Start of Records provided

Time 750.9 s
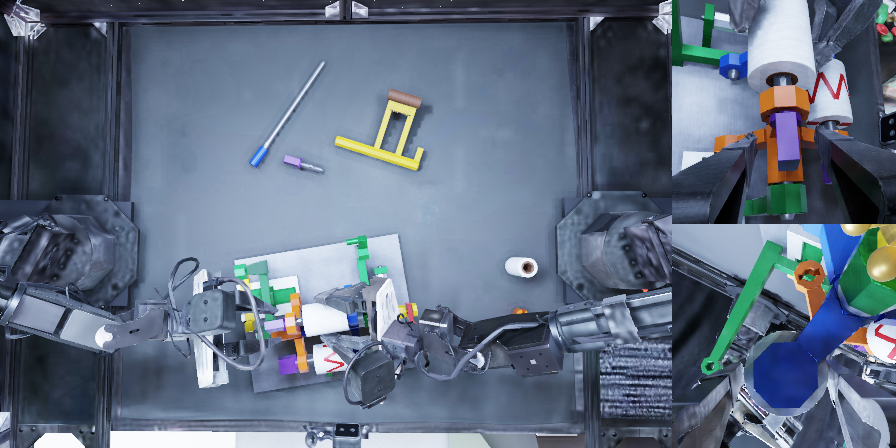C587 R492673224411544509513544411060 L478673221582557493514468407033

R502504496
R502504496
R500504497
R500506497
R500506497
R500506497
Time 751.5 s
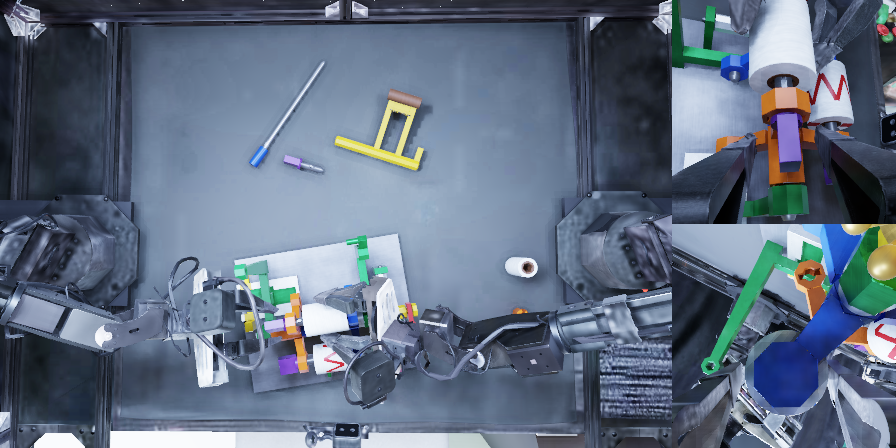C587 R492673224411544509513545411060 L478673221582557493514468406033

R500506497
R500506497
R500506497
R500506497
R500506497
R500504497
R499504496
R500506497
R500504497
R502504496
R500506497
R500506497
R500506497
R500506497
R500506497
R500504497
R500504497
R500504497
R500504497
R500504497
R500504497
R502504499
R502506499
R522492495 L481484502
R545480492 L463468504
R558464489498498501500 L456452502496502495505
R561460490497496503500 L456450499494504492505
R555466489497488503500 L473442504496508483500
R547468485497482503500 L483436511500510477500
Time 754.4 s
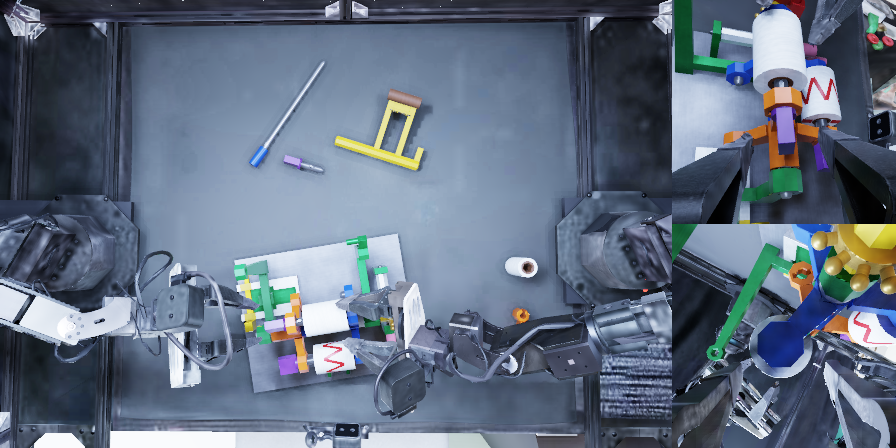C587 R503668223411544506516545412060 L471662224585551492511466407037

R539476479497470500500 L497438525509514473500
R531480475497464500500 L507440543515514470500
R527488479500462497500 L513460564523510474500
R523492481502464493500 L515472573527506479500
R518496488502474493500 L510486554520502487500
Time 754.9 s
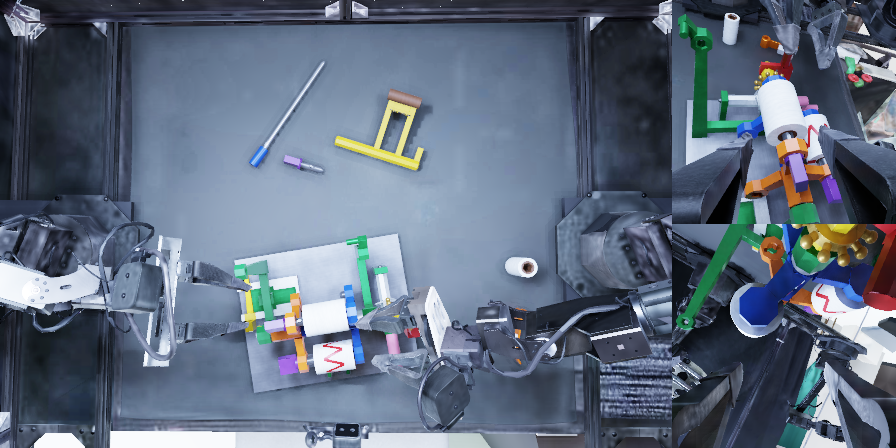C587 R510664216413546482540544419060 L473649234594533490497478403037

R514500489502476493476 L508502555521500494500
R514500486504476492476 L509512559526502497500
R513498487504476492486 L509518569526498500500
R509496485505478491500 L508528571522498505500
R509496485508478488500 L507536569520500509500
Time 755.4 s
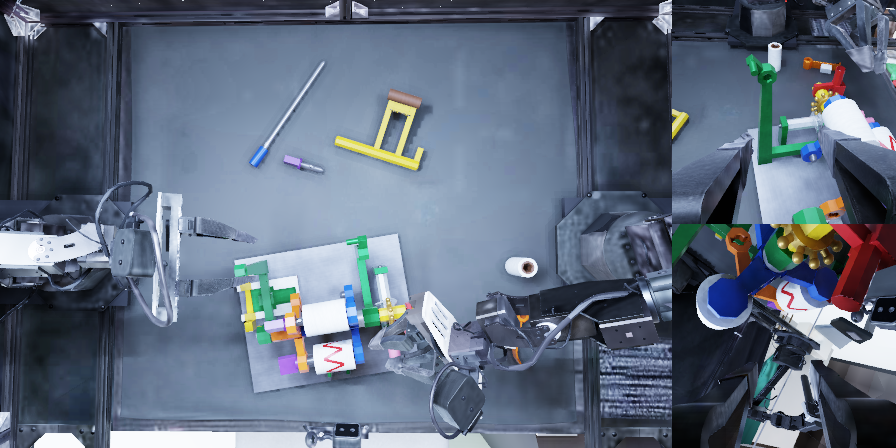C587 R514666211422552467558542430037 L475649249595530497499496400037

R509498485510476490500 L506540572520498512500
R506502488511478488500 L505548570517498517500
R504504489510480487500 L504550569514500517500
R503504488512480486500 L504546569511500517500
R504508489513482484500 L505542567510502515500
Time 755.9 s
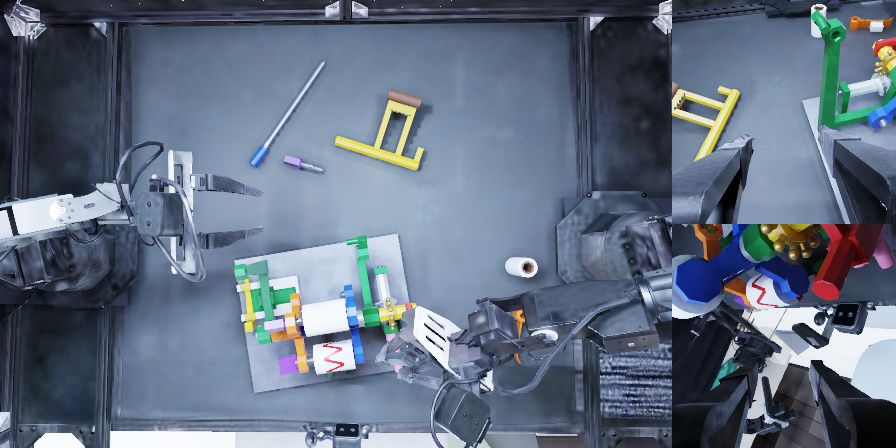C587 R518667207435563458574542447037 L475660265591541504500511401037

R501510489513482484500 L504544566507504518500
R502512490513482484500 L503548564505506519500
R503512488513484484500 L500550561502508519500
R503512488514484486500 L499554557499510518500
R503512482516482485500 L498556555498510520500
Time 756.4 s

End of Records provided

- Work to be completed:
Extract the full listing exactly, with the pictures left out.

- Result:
Time 750.9 s
C587 R492673224411544509513544411060 L478673221582557493514468407033

R502504496
R502504496
R500504497
R500506497
R500506497
R500506497
Time 751.5 s
C587 R492673224411544509513545411060 L478673221582557493514468406033

R500506497
R500506497
R500506497
R500506497
R500506497
R500504497
R499504496
R500506497
R500504497
R502504496
R500506497
R500506497
R500506497
R500506497
R500506497
R500504497
R500504497
R500504497
R500504497
R500504497
R500504497
R502504499
R502506499
R522492495 L481484502
R545480492 L463468504
R558464489498498501500 L456452502496502495505
R561460490497496503500 L456450499494504492505
R555466489497488503500 L473442504496508483500
R547468485497482503500 L483436511500510477500
Time 754.4 s
C587 R503668223411544506516545412060 L471662224585551492511466407037

R539476479497470500500 L497438525509514473500
R531480475497464500500 L507440543515514470500
R527488479500462497500 L513460564523510474500
R523492481502464493500 L515472573527506479500
R518496488502474493500 L510486554520502487500
Time 754.9 s
C587 R510664216413546482540544419060 L473649234594533490497478403037

R514500489502476493476 L508502555521500494500
R514500486504476492476 L509512559526502497500
R513498487504476492486 L509518569526498500500
R509496485505478491500 L508528571522498505500
R509496485508478488500 L507536569520500509500
Time 755.4 s
C587 R514666211422552467558542430037 L475649249595530497499496400037

R509498485510476490500 L506540572520498512500
R506502488511478488500 L505548570517498517500
R504504489510480487500 L504550569514500517500
R503504488512480486500 L504546569511500517500
R504508489513482484500 L505542567510502515500
Time 755.9 s
C587 R518667207435563458574542447037 L475660265591541504500511401037

R501510489513482484500 L504544566507504518500
R502512490513482484500 L503548564505506519500
R503512488513484484500 L500550561502508519500
R503512488514484486500 L499554557499510518500
R503512482516482485500 L498556555498510520500
Time 756.4 s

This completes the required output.